Is the 2015/16 El Niño an El Niño Modoki?

AND Is that the Reason Why This El Niño is Not Suppressing the California Drought as Expected?

Guest Post by Bob Tisdale

El Niño events come in different flavors, and those different flavors can have differing impacts on regional weather around the globe. There are East Pacific El Niño events like the 1997/98 El Niño, and there are Central Pacific El Niños (a.k.a. El Niño Modoki) like the one in 2009/10. See the maps shown in Figure 1. Where does the 2015/16 El Niño fall and why does it matter?

Figure 1

Figure 1

If the 2015/16 El Niño has the characteristics of an El Niño Modoki (Central Pacific El Niño), it may provide a possible answer for why some parts of California have not been flooded like they were during the 1997/98 El Niño…have not had the drought conditions lessened as much as had been hoped when the 2015/16 El Niño developed last year. See the ABC News article El Nino Leaves Much of Drought-Stricken California in Dust. (Yes, I understand there are forecasts for significant rainfall and snow in California this weekend. See California Drought: Big weekend storms coming with rain, snow, strong winds in the San Jose Mercury News.) Also see Is El Niño AWOL? at the NOAA ENSO Blog for other discussions.
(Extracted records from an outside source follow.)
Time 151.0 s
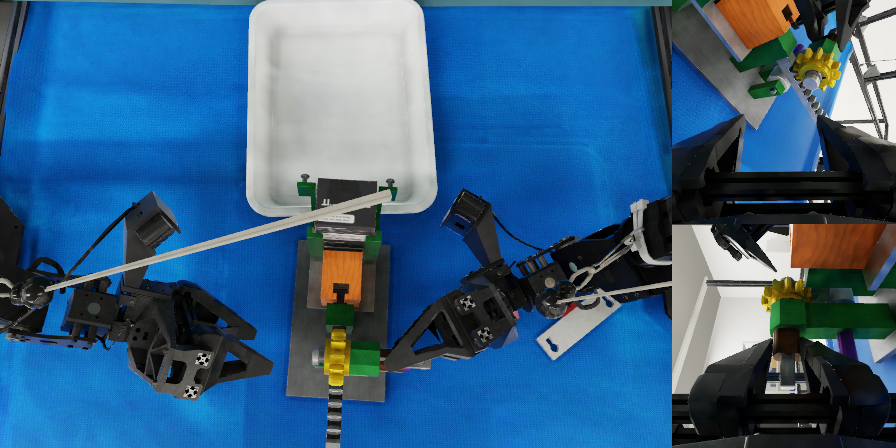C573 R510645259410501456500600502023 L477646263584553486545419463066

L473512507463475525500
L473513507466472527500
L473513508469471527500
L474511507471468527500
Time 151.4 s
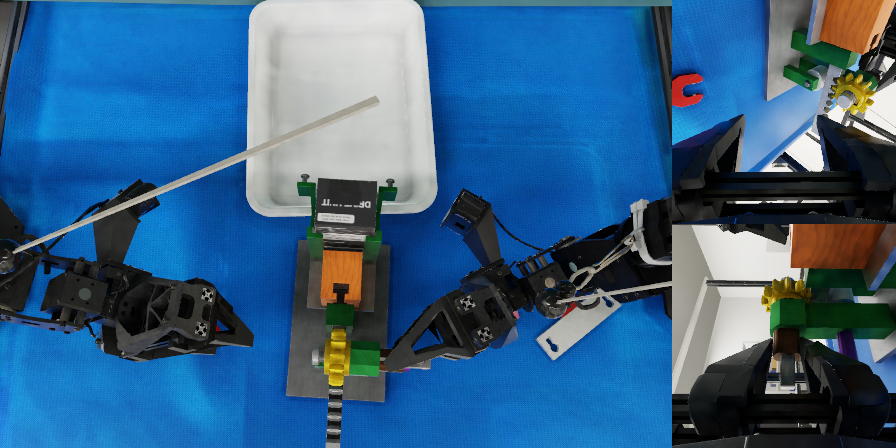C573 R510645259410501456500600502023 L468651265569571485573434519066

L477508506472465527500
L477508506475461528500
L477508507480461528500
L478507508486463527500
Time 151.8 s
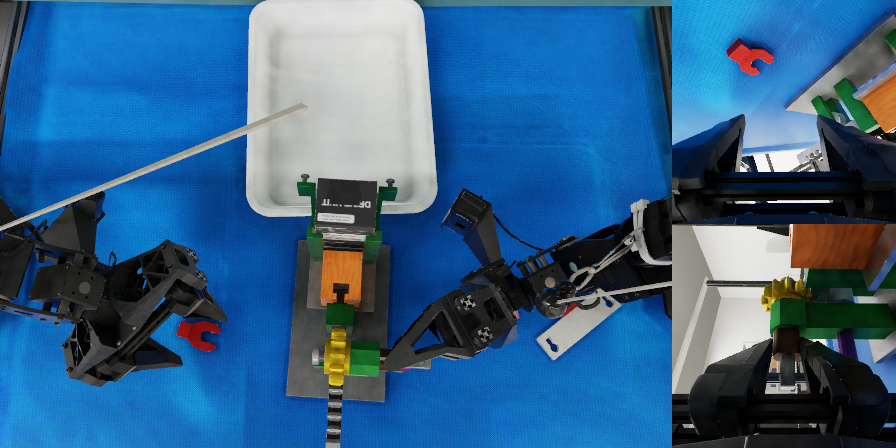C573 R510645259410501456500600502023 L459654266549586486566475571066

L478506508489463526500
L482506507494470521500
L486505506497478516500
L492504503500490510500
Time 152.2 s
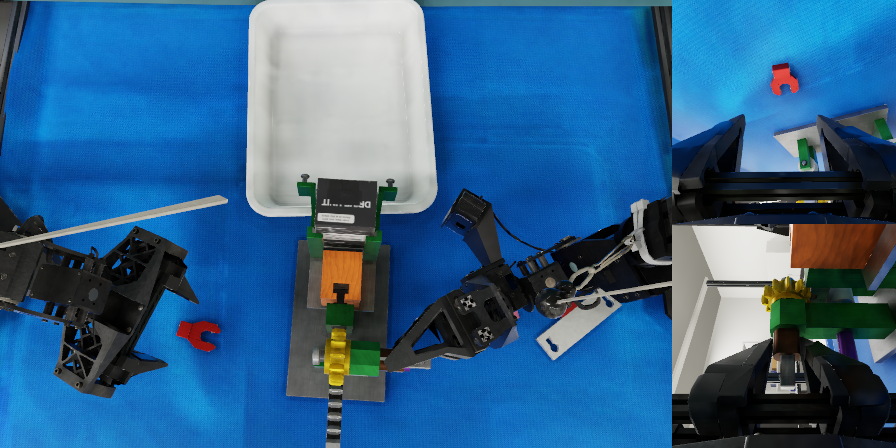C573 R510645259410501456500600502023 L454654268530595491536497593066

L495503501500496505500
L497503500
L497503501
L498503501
One of the methods used to define a Central Pacific El Niño is the El Niño Modoki Index created in Ashok et al. (2007) El Niño Modoki and its possible teleconnection. The El Niño Modoki Index was prepared in that paper using HADISST sea surface temperature data (from the UK Met Office) for three regions in the tropical Pacific. See Figure 2. Ashok et al. write (their Figure numbers):

Based on the EOF2 pattern presented in Figure 2b and the PC2 time series shown in Figure 3, we derive an El Niño Modoki index (EMI). Because of the unique tripolar nature of the SSTA, the index is defined as follows:

EMI= [SSTA]A-0.5*[SSTA]B-0.5*[SSTA]C (1)

The square bracket in Equation (1) represents the area-averaged SSTA over each of the regions A (165E-140W, 10S-10N), B (110W-70W, 15S-5N), and C (125E-145E, 10S-20N), respectively.

Figure 2 Corrected

Figure 2 – Corrected

UPDATE:  Blogger tadchem on the cross post at WUWT noted that my original Figure 2 (Cell b of Figure 2 from Ashok et al. (2007)) showed the wrong coordinates on the map for Region B.  I missed that error in the original Figure 2. I’ve replaced that map with one from the JAMSTEC El Niño Modoki webpage. Thanks tadchem.  [End update.]
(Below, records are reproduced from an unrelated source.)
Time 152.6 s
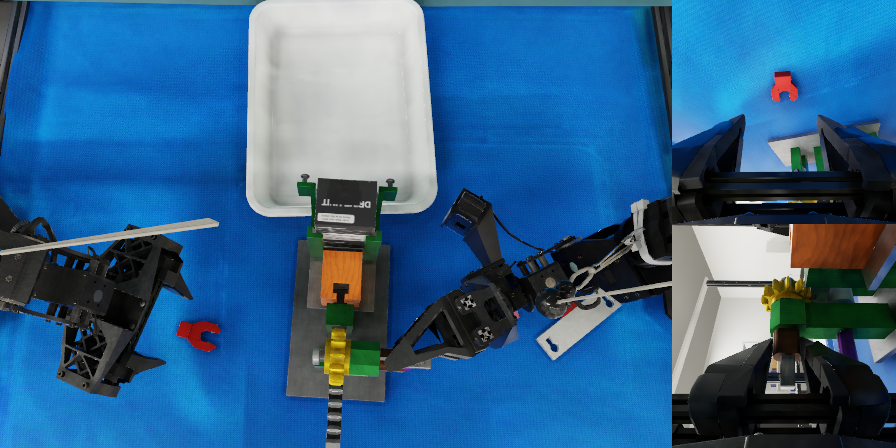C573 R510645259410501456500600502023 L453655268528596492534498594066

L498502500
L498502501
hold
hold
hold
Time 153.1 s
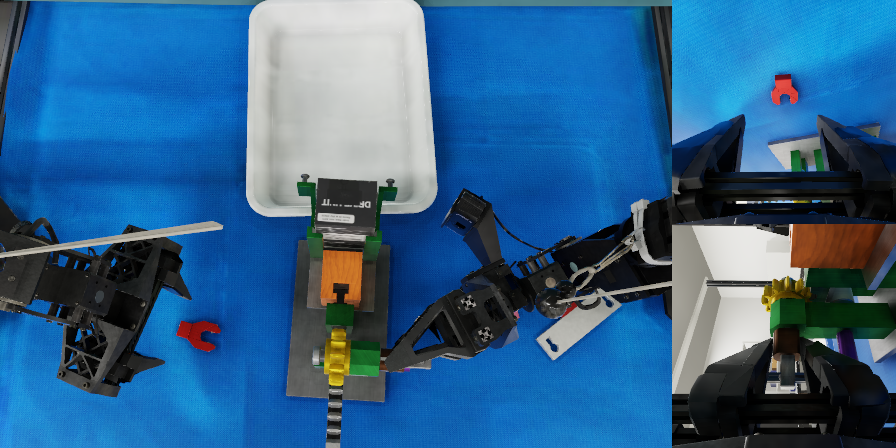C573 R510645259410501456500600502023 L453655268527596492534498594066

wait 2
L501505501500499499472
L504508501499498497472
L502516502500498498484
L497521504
The Japan Agency for Marine-Earth Science and Technology (JAMSTEC) has an El Niño Modoki webpage, with links to El Niño Modoki Index data in monthly and weekly formats. Notes: The sea surface temperature data and El Niño Modoki Index data on those webpages have not been standardized, while Ashok et al. (2007) standardized the El Niño Modoki Index when they determined the threshold for an El Niño Modoki. The monthly El Niño Modoki Index data at JAMSTEC appears to be based on HADISST data and the weekly data should be based on the standard weekly Reynolds OI.v2 sea surface temperature data.

Back to precipitation…

Figure 3 is Figure 11 from Ashok et al. (2007). It includes correlation maps of December-January-February (DJF) precipitation with two ENSO indices. Cell b includes the correlation of precipitation with one of the commonly used ENSO indices, NINO3 region sea surface temperature anomalies. Of course, NINO3 sea surface temperature anomalies were quite high this El Niño. See the graph here, comparing the NINO3 sea surface temperature anomalies in 2015/16 to those in 1997/98. So, based on the positive precipitation correlations in California with NINO3 data, we might have expected a higher-than-normal chance of precipitation in California this boreal winter.

Figure 3

Figure 3

However, Cell a shows that there is no correlation of DJF California precipitation with the El Niño Modoki Index.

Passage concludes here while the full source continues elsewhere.